AMD posts highest Q1 result ever — Strong CPU sales, but GPUs and gaming trail behind
AMD posts highest Q1 result ever — Strong CPU sales, but GPUs and gaming trail behind

AMD posts highest Q1 result ever — Strong CPU sales, but GPUs and gaming trail behind

I would help out their GPU sales if they were ever in stock.
I had luck with Microcenter last week (if you have one near you); checked their website at my preferred location and they had 9070 XTs in stock, went after work and I got one.
I have one about an hour away and no luck so far at that location.
Edit: oh damn, they are in stock today!
Edit2: it was one and now its gone :(
It's a huge gamble for manufacturers to order a large allocation of wafers a year in advance of actual retail sales. The market can shift considerably in that time. They probably didn't expect Nvidia to shit the bed so badly.
Wait, are you saying if they had more product, they could sell more product?
Sounds like voodoo economics to me!
The last time they had plenty of stock and cards people wanted to buy at the same time was the RX 200 series.
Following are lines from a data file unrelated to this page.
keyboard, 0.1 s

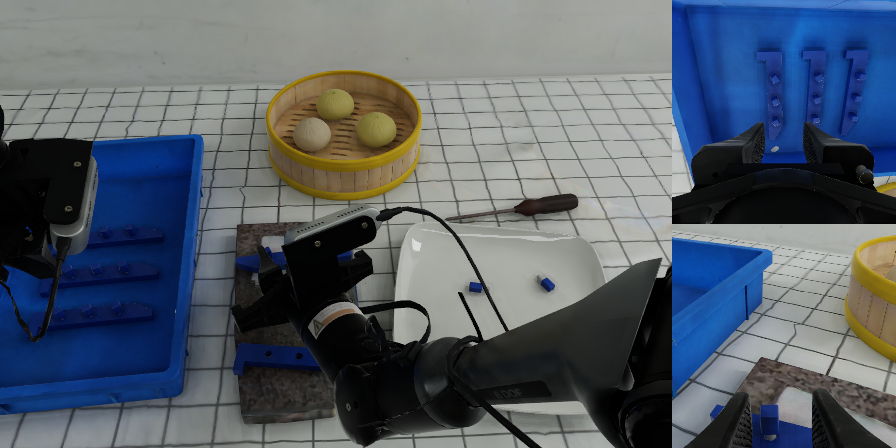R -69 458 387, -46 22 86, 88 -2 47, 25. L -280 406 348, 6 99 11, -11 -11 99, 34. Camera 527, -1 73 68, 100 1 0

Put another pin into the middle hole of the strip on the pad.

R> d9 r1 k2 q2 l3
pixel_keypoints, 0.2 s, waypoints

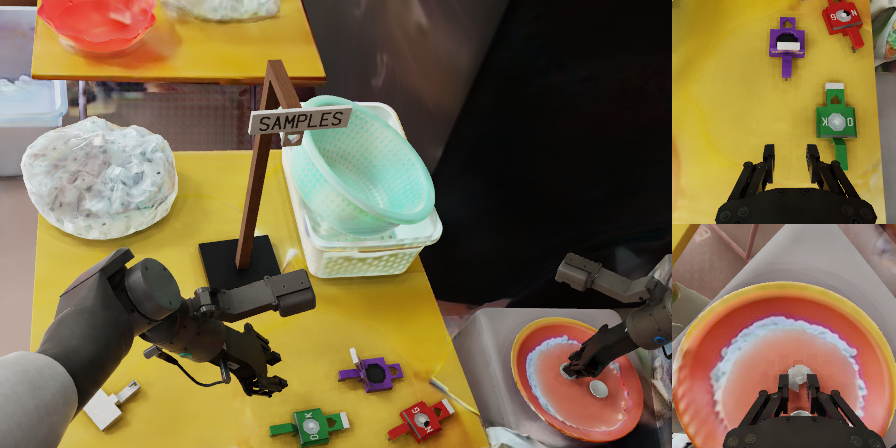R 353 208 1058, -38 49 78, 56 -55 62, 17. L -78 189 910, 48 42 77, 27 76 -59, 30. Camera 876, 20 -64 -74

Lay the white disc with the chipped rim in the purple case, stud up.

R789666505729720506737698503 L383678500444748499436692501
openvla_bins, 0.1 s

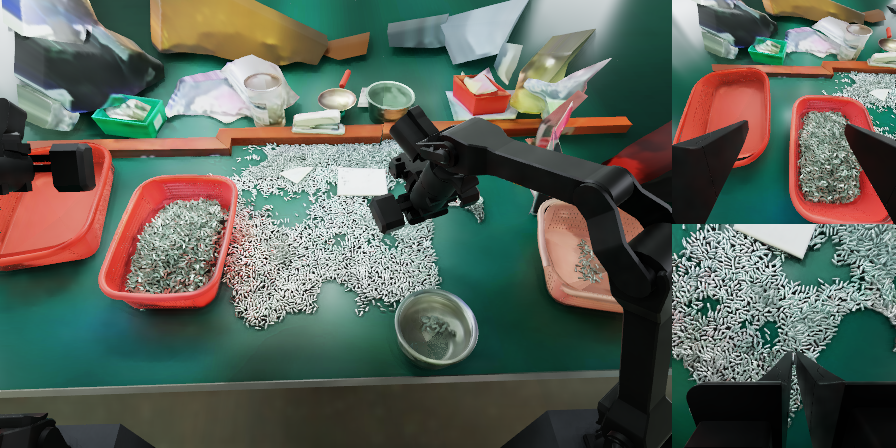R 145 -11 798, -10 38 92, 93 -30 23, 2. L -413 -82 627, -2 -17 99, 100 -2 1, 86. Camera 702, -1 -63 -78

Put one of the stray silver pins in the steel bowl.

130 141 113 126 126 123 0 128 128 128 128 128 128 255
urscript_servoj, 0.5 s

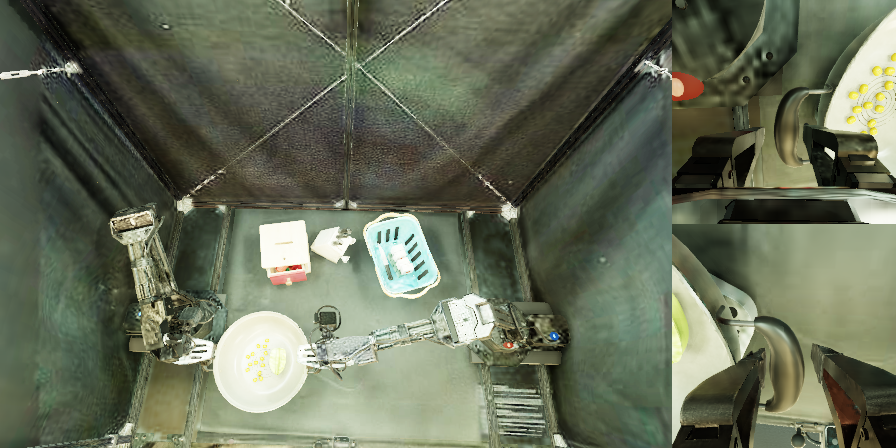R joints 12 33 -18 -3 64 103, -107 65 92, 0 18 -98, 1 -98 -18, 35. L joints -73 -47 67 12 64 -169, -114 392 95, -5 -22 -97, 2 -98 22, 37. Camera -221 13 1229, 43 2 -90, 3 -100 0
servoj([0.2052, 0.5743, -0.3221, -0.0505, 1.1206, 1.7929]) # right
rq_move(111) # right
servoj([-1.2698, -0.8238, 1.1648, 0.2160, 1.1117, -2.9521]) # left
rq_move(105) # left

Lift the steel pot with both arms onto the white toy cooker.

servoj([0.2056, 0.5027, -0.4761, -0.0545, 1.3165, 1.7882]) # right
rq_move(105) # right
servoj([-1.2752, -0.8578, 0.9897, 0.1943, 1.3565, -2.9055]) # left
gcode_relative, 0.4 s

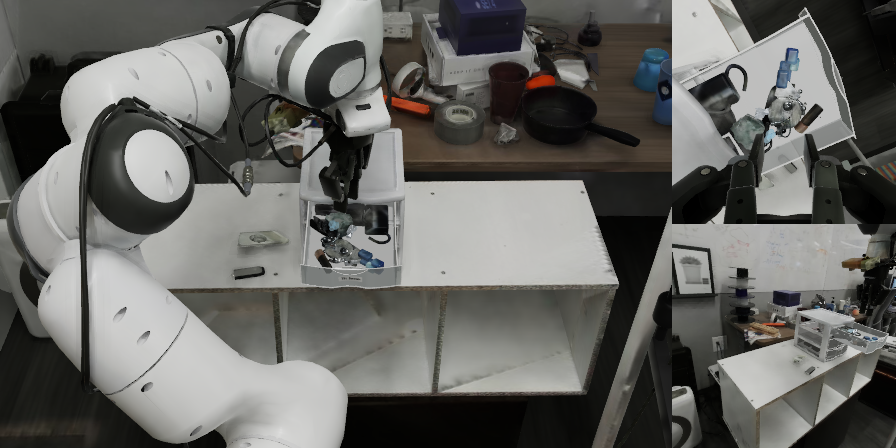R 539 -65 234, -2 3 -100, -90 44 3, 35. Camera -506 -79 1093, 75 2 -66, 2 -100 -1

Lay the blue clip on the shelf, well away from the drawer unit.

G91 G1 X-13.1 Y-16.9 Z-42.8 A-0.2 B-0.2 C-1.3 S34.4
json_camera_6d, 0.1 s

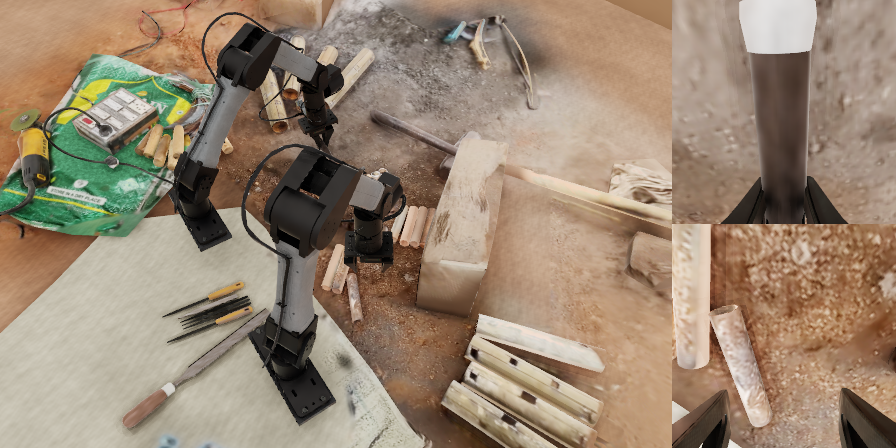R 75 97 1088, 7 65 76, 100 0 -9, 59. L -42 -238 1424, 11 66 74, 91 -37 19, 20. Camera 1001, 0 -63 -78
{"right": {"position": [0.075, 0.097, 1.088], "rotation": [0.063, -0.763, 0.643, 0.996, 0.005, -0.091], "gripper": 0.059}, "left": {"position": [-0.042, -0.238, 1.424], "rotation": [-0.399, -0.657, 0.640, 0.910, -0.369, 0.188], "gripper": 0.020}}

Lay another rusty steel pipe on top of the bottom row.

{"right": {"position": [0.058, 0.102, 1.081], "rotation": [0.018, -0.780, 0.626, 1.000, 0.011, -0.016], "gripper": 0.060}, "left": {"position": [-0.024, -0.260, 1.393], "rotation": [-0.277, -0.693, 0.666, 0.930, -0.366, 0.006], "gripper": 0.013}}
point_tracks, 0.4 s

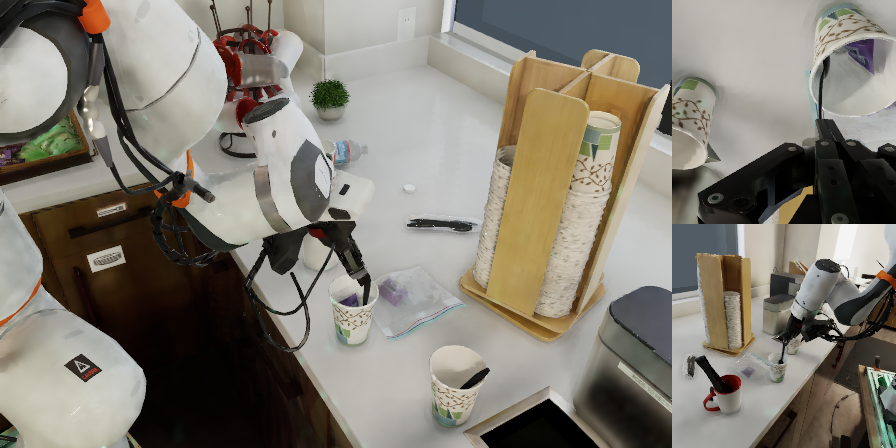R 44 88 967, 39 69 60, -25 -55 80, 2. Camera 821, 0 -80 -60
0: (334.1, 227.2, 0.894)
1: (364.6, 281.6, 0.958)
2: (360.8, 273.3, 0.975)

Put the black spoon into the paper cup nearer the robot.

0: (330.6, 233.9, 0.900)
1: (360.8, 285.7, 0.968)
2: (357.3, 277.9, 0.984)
They sold lots of cards, but part of the reason people wanted them was because they were priced fairly low because the cards were sold with low margins, so they didn't make a huge amount of money, helping to subsidise their CPU division when it was making a loss, but not more.
Shortly after this generation launched Litecoin ASIC mining hardware became available, so suddenly the used market was flooded with these current-generation cards, making it make little sense to buy a new one for RRP, so towards the end of the generation, the cards were sold new at a loss just to make space. That meant they needed to release the next generation cards to convince people to buy them, but as they were just a refresh generation (basically the same GPUs but clocked higher and with lower model numbers with only the top-end Fury card being new silicon) it was hard to sell 300-series cards when they cost more than equivalent 200-series ones.
That meant they had less money to develop Polaris and Vegas than they wanted, so they ended up delayed. Polaris sold okay, but was only available as low-margin low-end cards, so didn't make a huge amount of money. Vega ended up delayed by so long that Nvidia got an entire extra generation out, so AMD's GTX 980 competitor ended up being an ineffective GTX 1070 competitor, and had to be sold for much less than planned, so again, didn't make much money.
That problem compounded for years until Nvidia ran into their own problems recently.
It's not unreasonable to claim that AMD graphics cards being in stock at the wrong time caused them a decade of problems.